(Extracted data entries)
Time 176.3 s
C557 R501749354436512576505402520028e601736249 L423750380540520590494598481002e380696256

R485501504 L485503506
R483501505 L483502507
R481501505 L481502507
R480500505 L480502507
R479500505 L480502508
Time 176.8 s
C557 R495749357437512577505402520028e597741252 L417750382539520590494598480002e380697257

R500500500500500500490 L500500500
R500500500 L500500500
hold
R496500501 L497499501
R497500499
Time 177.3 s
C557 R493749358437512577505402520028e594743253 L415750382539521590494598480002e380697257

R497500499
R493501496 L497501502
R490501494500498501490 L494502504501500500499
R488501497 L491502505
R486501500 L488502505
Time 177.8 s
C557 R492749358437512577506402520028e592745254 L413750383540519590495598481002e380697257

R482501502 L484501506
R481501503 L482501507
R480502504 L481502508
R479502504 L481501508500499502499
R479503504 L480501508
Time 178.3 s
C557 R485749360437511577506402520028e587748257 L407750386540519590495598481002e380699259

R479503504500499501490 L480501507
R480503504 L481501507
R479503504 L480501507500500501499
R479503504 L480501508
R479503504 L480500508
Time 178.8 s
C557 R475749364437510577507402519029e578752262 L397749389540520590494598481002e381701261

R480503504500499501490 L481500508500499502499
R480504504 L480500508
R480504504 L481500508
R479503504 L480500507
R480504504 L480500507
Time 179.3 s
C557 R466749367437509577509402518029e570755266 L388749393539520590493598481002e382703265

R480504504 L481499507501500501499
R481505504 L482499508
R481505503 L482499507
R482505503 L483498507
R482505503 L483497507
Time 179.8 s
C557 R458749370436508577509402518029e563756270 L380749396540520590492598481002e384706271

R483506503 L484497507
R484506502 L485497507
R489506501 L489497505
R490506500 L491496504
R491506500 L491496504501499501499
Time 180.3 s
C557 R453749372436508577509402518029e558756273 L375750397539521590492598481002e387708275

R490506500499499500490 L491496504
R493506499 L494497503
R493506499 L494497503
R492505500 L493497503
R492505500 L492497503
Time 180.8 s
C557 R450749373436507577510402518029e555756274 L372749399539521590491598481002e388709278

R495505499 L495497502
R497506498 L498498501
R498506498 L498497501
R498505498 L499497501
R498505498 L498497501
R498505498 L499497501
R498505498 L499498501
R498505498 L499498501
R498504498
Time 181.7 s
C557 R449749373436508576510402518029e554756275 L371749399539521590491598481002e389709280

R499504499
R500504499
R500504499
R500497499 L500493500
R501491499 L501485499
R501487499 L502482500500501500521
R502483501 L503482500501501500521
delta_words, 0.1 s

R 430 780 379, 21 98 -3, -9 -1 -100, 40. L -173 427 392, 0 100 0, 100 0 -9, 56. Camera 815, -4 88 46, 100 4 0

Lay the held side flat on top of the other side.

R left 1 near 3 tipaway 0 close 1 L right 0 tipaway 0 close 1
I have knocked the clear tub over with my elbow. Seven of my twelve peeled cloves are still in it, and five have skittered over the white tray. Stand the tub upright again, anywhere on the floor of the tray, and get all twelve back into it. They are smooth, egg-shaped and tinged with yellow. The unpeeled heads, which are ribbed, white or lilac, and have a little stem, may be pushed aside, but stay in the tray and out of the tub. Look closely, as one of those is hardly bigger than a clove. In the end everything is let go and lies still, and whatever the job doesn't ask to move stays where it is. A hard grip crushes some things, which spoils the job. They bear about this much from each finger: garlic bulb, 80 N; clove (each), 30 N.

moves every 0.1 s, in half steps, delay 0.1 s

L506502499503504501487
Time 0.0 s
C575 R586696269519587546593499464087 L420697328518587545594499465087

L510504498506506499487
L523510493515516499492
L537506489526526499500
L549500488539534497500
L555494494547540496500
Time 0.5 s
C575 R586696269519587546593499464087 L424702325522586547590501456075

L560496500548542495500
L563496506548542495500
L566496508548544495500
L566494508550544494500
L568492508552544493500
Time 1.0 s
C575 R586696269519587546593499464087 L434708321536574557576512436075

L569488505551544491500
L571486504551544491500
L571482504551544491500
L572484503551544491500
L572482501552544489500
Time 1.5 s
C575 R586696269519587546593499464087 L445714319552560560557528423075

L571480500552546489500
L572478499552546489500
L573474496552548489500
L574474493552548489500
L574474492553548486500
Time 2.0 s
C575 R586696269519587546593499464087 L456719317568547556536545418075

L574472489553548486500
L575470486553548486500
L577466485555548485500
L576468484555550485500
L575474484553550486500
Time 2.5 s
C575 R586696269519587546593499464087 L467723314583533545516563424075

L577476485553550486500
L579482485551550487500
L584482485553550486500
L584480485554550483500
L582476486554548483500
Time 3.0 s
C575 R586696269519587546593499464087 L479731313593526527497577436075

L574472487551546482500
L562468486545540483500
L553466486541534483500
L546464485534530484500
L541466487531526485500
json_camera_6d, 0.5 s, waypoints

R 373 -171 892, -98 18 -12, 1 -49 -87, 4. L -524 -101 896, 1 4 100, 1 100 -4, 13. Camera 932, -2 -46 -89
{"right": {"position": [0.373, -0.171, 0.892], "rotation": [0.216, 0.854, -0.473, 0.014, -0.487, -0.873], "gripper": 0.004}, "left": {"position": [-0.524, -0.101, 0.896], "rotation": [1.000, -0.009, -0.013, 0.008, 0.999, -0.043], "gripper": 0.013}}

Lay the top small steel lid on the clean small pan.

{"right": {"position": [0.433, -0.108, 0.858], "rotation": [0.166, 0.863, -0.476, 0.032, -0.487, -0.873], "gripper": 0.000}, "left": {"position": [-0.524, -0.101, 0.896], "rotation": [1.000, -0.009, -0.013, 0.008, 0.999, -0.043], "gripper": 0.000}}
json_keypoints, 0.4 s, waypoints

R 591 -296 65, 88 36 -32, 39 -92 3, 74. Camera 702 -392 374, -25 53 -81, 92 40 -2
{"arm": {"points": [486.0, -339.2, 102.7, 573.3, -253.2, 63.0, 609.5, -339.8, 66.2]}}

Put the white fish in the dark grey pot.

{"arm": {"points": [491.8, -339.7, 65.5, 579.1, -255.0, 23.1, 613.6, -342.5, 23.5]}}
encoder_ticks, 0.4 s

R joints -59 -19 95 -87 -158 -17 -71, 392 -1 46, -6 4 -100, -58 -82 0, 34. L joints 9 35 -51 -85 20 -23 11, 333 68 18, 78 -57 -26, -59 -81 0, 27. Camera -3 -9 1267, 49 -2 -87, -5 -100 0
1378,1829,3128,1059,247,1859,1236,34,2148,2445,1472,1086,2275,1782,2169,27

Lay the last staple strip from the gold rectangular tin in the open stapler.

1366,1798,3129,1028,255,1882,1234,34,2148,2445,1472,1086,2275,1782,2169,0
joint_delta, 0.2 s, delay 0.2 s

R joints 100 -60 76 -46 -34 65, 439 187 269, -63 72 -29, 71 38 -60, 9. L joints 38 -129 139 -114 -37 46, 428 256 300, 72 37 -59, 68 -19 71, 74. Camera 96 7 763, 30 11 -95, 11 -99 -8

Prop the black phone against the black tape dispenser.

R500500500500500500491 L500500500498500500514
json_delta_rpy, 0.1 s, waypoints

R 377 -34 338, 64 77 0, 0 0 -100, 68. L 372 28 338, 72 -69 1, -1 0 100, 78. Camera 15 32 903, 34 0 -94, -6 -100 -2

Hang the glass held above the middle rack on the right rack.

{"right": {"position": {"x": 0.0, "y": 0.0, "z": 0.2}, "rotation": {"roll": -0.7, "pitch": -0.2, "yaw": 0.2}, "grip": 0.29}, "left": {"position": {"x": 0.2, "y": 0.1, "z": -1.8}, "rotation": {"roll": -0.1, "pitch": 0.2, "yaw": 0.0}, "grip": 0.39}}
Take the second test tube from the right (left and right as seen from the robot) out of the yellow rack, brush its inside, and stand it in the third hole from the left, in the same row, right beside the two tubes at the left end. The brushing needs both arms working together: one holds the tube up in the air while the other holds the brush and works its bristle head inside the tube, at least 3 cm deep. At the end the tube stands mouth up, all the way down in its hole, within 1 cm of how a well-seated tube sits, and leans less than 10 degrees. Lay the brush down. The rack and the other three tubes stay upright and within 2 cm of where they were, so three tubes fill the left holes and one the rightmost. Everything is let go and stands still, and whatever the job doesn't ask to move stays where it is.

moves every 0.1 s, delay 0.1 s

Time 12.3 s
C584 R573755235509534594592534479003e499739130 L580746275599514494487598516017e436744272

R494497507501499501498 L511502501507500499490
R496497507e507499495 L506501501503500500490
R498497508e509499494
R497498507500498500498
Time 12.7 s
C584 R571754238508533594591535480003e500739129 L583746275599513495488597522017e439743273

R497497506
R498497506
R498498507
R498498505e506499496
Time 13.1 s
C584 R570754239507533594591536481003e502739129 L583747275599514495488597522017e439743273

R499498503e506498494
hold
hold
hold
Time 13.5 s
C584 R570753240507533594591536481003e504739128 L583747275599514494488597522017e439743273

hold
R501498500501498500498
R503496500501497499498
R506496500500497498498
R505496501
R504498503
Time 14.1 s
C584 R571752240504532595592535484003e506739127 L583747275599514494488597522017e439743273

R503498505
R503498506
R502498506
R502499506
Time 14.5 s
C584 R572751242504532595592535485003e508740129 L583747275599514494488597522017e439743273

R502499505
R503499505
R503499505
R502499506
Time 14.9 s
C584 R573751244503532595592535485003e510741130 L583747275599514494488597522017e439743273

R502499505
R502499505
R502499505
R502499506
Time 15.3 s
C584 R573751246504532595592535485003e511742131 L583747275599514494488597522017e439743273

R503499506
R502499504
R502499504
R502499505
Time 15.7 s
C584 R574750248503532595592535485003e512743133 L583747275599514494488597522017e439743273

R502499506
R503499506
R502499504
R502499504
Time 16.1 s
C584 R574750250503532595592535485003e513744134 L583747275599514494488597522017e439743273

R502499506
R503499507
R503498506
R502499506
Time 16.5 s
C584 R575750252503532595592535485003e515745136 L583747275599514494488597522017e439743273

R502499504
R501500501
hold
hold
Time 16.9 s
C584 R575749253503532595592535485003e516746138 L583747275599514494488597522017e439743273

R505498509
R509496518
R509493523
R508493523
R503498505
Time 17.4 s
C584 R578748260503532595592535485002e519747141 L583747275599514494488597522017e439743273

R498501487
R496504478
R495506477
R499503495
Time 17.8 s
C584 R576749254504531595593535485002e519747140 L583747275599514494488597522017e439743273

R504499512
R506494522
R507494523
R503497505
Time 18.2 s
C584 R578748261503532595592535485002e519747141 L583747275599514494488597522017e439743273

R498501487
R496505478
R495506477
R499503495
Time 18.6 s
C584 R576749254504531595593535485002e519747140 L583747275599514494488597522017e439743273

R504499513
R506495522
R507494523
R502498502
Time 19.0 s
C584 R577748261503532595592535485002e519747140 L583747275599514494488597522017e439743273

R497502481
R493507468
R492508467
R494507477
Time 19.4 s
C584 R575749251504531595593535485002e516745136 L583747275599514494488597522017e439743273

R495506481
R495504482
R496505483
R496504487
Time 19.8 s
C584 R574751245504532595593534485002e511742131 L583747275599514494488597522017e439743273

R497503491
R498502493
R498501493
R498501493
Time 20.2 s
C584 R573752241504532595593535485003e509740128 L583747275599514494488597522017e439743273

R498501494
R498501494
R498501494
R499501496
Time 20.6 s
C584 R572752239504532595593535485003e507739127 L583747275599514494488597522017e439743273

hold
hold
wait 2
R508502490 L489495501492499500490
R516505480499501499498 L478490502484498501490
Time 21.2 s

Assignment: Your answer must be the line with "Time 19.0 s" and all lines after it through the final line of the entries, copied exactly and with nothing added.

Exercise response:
Time 19.0 s
C584 R577748261503532595592535485002e519747140 L583747275599514494488597522017e439743273

R497502481
R493507468
R492508467
R494507477
Time 19.4 s
C584 R575749251504531595593535485002e516745136 L583747275599514494488597522017e439743273

R495506481
R495504482
R496505483
R496504487
Time 19.8 s
C584 R574751245504532595593534485002e511742131 L583747275599514494488597522017e439743273

R497503491
R498502493
R498501493
R498501493
Time 20.2 s
C584 R573752241504532595593535485003e509740128 L583747275599514494488597522017e439743273

R498501494
R498501494
R498501494
R499501496
Time 20.6 s
C584 R572752239504532595593535485003e507739127 L583747275599514494488597522017e439743273

hold
hold
wait 2
R508502490 L489495501492499500490
R516505480499501499498 L478490502484498501490
Time 21.2 s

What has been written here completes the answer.